Long before the internet allowed us to find in no time at all an ocean of Halloween-themed music and stories, Disney released this memorable oddity.


It's the kind of record that's been around for a while. Perhaps it was the power of Disney, a juggernaut even in 1964 when this album was first produced, that caused it to become so pervasive during the Halloween season. The version I had was the 1973 edition of it, so I was still in single digits, age-wise, when I first got it.

The evocative cover image set the mood: simple, but spooky. Listening to it recently for the first time in years, I'm struck by how odd and disjointed it is. The first side presents brief narrated vignettes that attempt to put a scary context around non-scary sounds. Look at this track list:



1.
"The Haunted House"  
3:00
2.
"The Very Long Fuse"  
1:28
3.
"The Dogs"  
1:13
4.
"Timber"  
1:45
5.
"Your Pet Cat"  
0:49
6.
"Shipwreck"  
1:39
7.
"The Unsafe Bridge"  
1:21
8.
"Chinese Water Torture"  
2:02
9.
"The Birds"  
0:46
10.
"The Martian Monster"  
1:41


It starts out strong, at least as strong as a Disney record of this vintage can be. "The Haunted House" is a tour-de-force, combining many of the sound effects found on the album - and some that aren't - into an effective, old-fashioned haunted house aural landscape. But the going gets rough from then on.

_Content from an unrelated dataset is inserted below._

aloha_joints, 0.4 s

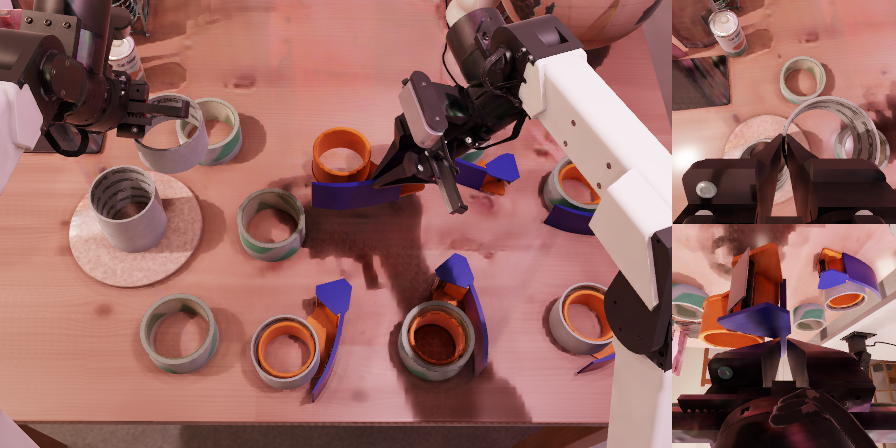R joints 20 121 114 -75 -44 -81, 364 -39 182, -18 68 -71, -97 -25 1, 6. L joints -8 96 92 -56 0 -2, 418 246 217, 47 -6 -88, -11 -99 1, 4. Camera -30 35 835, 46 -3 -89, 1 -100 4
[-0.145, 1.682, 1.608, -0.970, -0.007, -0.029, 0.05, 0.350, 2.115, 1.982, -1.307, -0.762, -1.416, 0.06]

"The Very Long Fuse," "The Unsafe Bridge," and the anachronistic "Chinese Water Torture" tracks don't have much of an impact. It's damned tough to make dripping water sinister. "The Martian Monster" is a silly bit of fluff. I mean, it just is, even if the crunching and munching is grating.

There is some eeriness in "The Dogs," with a lonely, far-off hound baying in a presumably darkened landscape building into a huge pack in full pursuit by track's end. But for someone like me who has grown up around dogs, the dread just never really manifests. The most successful track of the first side, besides "The Haunted House," is "Your Pet Cat." Yes, the narration takes up two-thirds of it, but that screeching is nerve-wracking to me.

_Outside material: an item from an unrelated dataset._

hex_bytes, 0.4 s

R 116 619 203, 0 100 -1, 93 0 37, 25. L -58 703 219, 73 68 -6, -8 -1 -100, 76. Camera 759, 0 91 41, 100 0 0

The second side is where this record really lights up, and I recall endless replays of it by my eight-year-old self.

1. "Screams and Groans"   0:57
2. "Thunder, Lightning and Rain"   2:01
3. "Cat Fight"   0:37
4. "Dogs"   0:48
5. "A Collection Of Creaks"   1:54
6. "Fuses and Explosions"   1:11
7. "A Collection Of Crashes"   0:45
8. "Birds"   0:33
9. "Drips and Splashes"   1:18
10. "Things In Space"   0:53

Devoid of any context, the narration of the first side absent here on the second, my mind would create its own horrific scenes. "Cat Fight" sounds brutal. "Thunder, Lightning, and Rain," regardless of its canned sound, evokes the storms of old movies. "Things In Space" is a nicely mysterious track of what I would have imagined a flying saucer or other alien craft would sound like...despite the fact "Things In Space" wouldn't, y'know, make any sounds.

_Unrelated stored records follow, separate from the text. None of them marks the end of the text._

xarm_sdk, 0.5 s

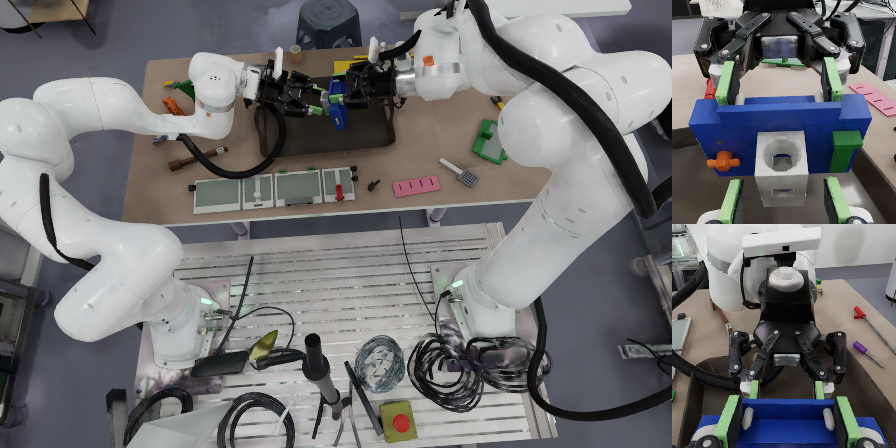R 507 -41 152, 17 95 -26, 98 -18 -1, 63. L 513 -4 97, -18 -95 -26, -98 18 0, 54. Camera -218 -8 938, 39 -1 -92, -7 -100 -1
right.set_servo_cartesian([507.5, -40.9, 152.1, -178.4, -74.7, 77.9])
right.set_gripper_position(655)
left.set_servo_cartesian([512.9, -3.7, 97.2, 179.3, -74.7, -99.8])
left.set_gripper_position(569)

But the track that is solid gold here, not just on this side but on the entire record, is "Screams and Groans." It's worth the price of admission alone. I don't know who these actors are, or were, but Holy Toledo do they go above and beyond to cut loose with some unsettling shrieks.

The second side is a nice collection of sound effects for...well, just for listening in a darkened room with friends, or even a budget-rate haunted house. Sure, you can find recordings that are technically better from a technological standpoint, but few have the vintage sheen of this one.